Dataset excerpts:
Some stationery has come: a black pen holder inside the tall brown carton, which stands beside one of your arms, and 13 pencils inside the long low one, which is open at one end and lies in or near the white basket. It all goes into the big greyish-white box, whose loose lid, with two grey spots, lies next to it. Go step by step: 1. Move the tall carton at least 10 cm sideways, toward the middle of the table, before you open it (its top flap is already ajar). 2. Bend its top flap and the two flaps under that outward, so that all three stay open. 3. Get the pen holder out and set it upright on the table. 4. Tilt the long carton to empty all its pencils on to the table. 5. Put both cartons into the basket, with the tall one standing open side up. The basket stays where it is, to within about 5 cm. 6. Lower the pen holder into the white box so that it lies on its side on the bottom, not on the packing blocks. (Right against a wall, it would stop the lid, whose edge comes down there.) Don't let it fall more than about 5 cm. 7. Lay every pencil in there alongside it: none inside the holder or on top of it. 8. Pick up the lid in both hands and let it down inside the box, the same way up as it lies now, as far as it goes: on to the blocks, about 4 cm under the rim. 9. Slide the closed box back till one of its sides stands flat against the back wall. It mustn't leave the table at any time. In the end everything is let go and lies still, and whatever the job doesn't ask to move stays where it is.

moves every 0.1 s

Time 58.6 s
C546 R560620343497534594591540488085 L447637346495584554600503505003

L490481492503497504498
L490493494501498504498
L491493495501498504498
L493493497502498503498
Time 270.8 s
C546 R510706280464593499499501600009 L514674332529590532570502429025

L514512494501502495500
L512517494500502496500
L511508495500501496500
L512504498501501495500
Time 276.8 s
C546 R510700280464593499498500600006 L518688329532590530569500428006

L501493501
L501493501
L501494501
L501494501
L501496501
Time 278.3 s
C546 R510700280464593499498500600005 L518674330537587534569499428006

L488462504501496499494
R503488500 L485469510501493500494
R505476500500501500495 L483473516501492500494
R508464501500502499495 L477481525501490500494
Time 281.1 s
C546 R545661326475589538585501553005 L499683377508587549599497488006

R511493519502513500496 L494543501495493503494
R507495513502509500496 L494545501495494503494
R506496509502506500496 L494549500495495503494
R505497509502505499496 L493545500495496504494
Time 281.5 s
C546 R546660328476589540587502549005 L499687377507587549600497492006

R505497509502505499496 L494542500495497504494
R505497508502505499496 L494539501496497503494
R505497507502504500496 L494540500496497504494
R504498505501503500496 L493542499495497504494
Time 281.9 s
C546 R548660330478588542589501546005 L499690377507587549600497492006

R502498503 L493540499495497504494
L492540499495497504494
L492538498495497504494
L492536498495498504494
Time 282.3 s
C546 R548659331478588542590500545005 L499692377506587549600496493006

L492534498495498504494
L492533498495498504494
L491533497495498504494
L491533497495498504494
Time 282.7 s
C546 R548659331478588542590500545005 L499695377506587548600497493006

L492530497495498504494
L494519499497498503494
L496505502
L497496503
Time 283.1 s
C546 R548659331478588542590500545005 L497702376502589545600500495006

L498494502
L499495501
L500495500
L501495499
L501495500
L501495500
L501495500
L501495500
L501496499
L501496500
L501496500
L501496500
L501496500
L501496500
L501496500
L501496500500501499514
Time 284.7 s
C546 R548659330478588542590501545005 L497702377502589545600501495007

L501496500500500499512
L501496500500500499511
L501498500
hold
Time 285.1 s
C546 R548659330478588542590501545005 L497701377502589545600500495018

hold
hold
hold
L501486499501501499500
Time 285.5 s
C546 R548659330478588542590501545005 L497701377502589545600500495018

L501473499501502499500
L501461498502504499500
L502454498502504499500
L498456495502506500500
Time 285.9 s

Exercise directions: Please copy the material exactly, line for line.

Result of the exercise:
Some stationery has come: a black pen holder inside the tall brown carton, which stands beside one of your arms, and 13 pencils inside the long low one, which is open at one end and lies in or near the white basket. It all goes into the big greyish-white box, whose loose lid, with two grey spots, lies next to it. Go step by step: 1. Move the tall carton at least 10 cm sideways, toward the middle of the table, before you open it (its top flap is already ajar). 2. Bend its top flap and the two flaps under that outward, so that all three stay open. 3. Get the pen holder out and set it upright on the table. 4. Tilt the long carton to empty all its pencils on to the table. 5. Put both cartons into the basket, with the tall one standing open side up. The basket stays where it is, to within about 5 cm. 6. Lower the pen holder into the white box so that it lies on its side on the bottom, not on the packing blocks. (Right against a wall, it would stop the lid, whose edge comes down there.) Don't let it fall more than about 5 cm. 7. Lay every pencil in there alongside it: none inside the holder or on top of it. 8. Pick up the lid in both hands and let it down inside the box, the same way up as it lies now, as far as it goes: on to the blocks, about 4 cm under the rim. 9. Slide the closed box back till one of its sides stands flat against the back wall. It mustn't leave the table at any time. In the end everything is let go and lies still, and whatever the job doesn't ask to move stays where it is.

moves every 0.1 s

Time 58.6 s
C546 R560620343497534594591540488085 L447637346495584554600503505003

L490481492503497504498
L490493494501498504498
L491493495501498504498
L493493497502498503498
Time 270.8 s
C546 R510706280464593499499501600009 L514674332529590532570502429025

L514512494501502495500
L512517494500502496500
L511508495500501496500
L512504498501501495500
Time 276.8 s
C546 R510700280464593499498500600006 L518688329532590530569500428006

L501493501
L501493501
L501494501
L501494501
L501496501
Time 278.3 s
C546 R510700280464593499498500600005 L518674330537587534569499428006

L488462504501496499494
R503488500 L485469510501493500494
R505476500500501500495 L483473516501492500494
R508464501500502499495 L477481525501490500494
Time 281.1 s
C546 R545661326475589538585501553005 L499683377508587549599497488006

R511493519502513500496 L494543501495493503494
R507495513502509500496 L494545501495494503494
R506496509502506500496 L494549500495495503494
R505497509502505499496 L493545500495496504494
Time 281.5 s
C546 R546660328476589540587502549005 L499687377507587549600497492006

R505497509502505499496 L494542500495497504494
R505497508502505499496 L494539501496497503494
R505497507502504500496 L494540500496497504494
R504498505501503500496 L493542499495497504494
Time 281.9 s
C546 R548660330478588542589501546005 L499690377507587549600497492006

R502498503 L493540499495497504494
L492540499495497504494
L492538498495497504494
L492536498495498504494
Time 282.3 s
C546 R548659331478588542590500545005 L499692377506587549600496493006

L492534498495498504494
L492533498495498504494
L491533497495498504494
L491533497495498504494
Time 282.7 s
C546 R548659331478588542590500545005 L499695377506587548600497493006

L492530497495498504494
L494519499497498503494
L496505502
L497496503
Time 283.1 s
C546 R548659331478588542590500545005 L497702376502589545600500495006

L498494502
L499495501
L500495500
L501495499
L501495500
L501495500
L501495500
L501495500
L501496499
L501496500
L501496500
L501496500
L501496500
L501496500
L501496500
L501496500500501499514
Time 284.7 s
C546 R548659330478588542590501545005 L497702377502589545600501495007

L501496500500500499512
L501496500500500499511
L501498500
hold
Time 285.1 s
C546 R548659330478588542590501545005 L497701377502589545600500495018

hold
hold
hold
L501486499501501499500
Time 285.5 s
C546 R548659330478588542590501545005 L497701377502589545600500495018

L501473499501502499500
L501461498502504499500
L502454498502504499500
L498456495502506500500
Time 285.9 s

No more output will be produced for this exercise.